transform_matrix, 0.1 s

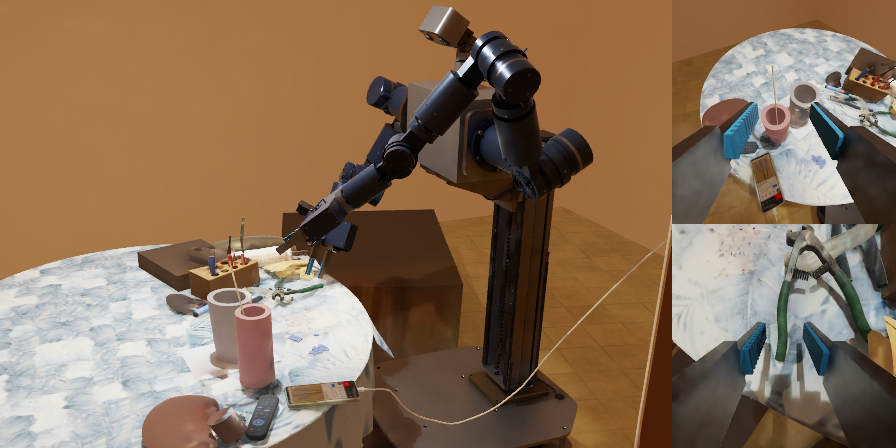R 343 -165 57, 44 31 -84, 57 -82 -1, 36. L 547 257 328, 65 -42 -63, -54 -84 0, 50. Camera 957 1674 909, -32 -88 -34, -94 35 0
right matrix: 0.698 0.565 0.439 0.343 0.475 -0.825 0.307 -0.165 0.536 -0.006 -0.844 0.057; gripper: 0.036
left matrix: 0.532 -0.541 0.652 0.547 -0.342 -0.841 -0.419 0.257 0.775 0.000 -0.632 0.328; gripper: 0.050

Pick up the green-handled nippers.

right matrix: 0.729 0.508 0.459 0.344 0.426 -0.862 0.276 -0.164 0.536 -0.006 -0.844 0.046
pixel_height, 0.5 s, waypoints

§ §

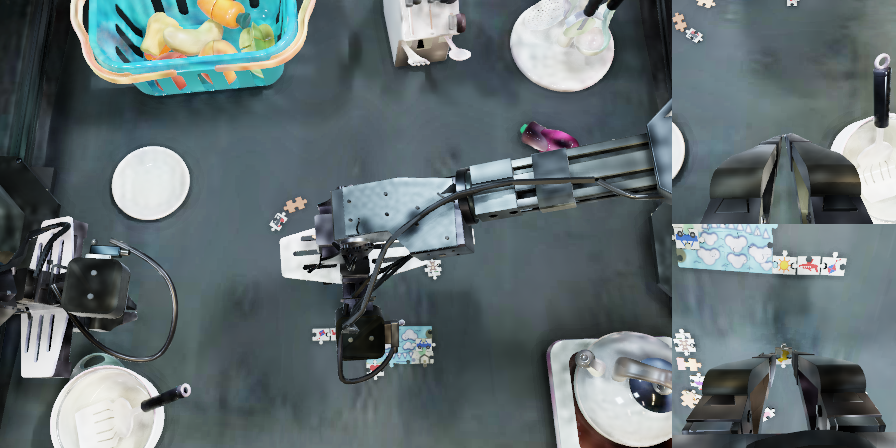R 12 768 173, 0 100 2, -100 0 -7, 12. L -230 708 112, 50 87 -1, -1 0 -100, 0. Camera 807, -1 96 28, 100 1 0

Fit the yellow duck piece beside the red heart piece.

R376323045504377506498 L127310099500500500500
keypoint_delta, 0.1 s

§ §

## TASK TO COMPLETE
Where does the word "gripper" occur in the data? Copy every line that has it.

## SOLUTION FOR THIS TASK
right matrix: 0.698 0.565 0.439 0.343 0.475 -0.825 0.307 -0.165 0.536 -0.006 -0.844 0.057; gripper: 0.036
left matrix: 0.532 -0.541 0.652 0.547 -0.342 -0.841 -0.419 0.257 0.775 0.000 -0.632 0.328; gripper: 0.050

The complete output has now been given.